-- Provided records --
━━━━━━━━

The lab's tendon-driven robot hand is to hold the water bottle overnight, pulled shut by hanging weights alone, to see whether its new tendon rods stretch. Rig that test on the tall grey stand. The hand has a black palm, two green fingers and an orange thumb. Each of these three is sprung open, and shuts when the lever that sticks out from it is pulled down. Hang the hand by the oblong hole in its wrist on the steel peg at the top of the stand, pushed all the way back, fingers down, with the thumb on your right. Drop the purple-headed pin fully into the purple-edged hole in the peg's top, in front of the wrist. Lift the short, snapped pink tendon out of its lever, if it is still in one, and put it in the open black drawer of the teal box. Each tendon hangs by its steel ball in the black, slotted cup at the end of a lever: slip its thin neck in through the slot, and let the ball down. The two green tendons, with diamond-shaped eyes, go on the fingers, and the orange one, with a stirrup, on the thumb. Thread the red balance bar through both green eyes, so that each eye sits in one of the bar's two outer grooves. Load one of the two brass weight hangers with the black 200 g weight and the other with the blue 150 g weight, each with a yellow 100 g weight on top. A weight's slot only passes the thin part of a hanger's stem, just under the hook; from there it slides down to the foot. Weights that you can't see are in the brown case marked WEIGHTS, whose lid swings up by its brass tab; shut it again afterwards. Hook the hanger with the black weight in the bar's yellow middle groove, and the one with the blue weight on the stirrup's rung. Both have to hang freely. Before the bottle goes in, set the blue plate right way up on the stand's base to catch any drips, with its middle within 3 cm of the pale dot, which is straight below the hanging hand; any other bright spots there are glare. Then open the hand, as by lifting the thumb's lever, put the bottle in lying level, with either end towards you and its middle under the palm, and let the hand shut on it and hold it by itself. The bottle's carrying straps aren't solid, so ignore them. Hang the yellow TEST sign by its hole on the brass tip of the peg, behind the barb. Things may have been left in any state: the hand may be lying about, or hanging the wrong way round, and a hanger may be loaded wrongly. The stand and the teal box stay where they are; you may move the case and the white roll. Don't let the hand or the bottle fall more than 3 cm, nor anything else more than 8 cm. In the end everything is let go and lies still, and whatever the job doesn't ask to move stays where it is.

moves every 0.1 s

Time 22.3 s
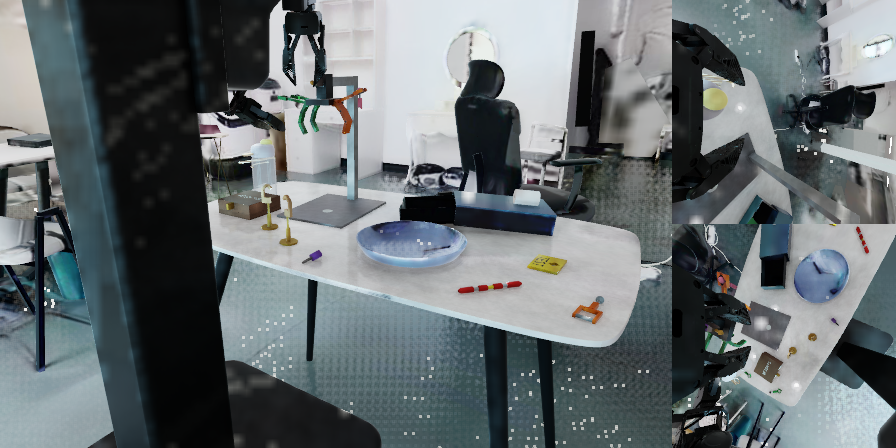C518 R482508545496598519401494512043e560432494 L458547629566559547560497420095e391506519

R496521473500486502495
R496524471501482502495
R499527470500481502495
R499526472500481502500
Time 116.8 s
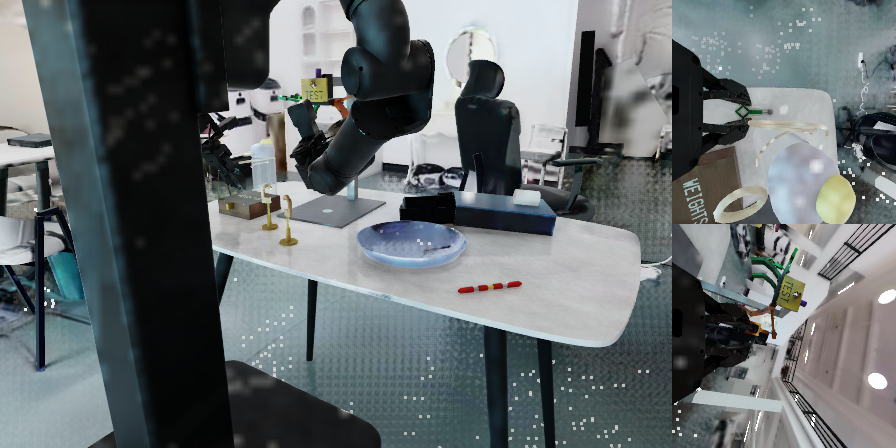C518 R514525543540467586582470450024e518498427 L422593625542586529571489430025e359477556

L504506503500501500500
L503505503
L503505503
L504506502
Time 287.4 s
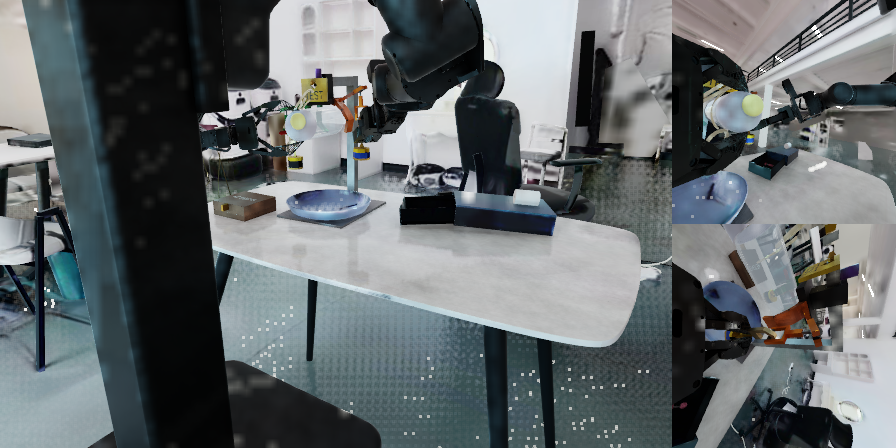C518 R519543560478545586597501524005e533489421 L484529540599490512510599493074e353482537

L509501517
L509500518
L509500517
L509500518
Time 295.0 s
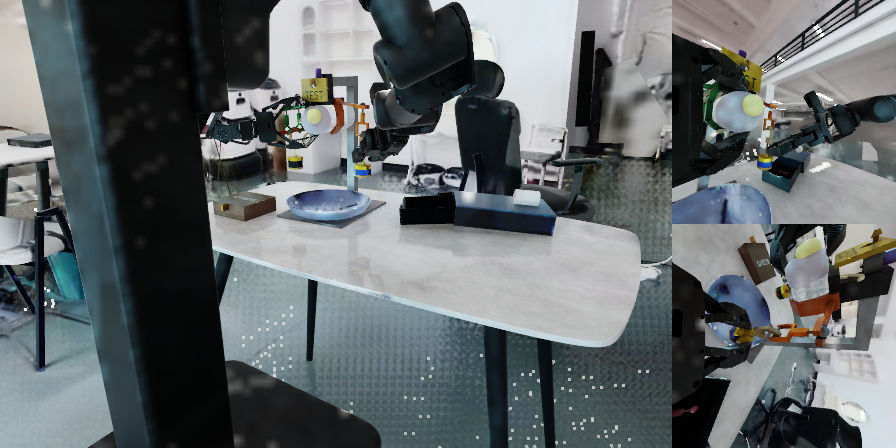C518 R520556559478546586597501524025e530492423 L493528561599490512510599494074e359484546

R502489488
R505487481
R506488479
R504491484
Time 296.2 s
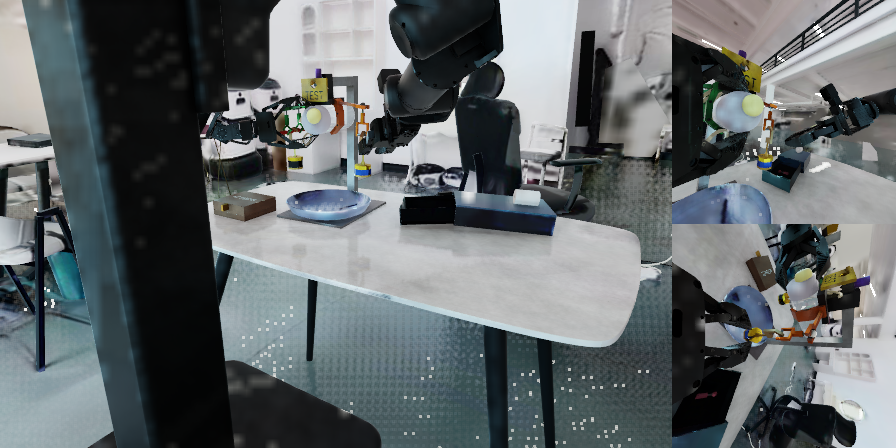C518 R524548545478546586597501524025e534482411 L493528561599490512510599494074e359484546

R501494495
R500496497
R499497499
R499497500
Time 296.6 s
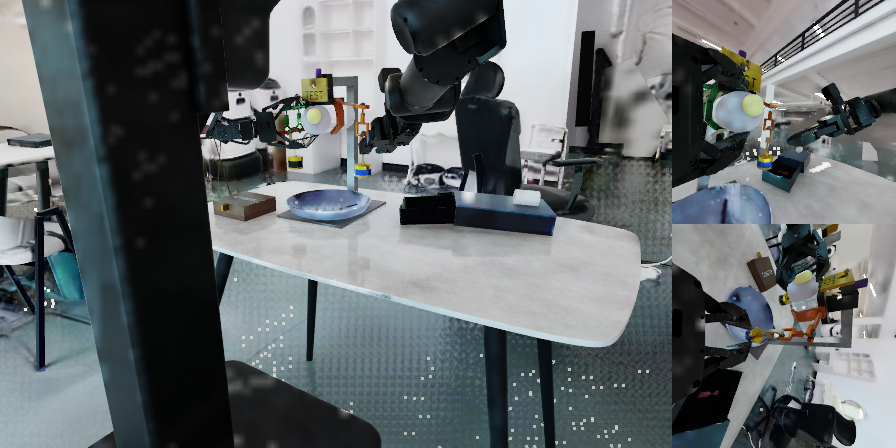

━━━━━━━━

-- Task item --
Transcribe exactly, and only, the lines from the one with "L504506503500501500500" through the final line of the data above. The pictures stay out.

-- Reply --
L504506503500501500500
L503505503
L503505503
L504506502
Time 287.4 s
C518 R519543560478545586597501524005e533489421 L484529540599490512510599493074e353482537

L509501517
L509500518
L509500517
L509500518
Time 295.0 s
C518 R520556559478546586597501524025e530492423 L493528561599490512510599494074e359484546

R502489488
R505487481
R506488479
R504491484
Time 296.2 s
C518 R524548545478546586597501524025e534482411 L493528561599490512510599494074e359484546

R501494495
R500496497
R499497499
R499497500
Time 296.6 s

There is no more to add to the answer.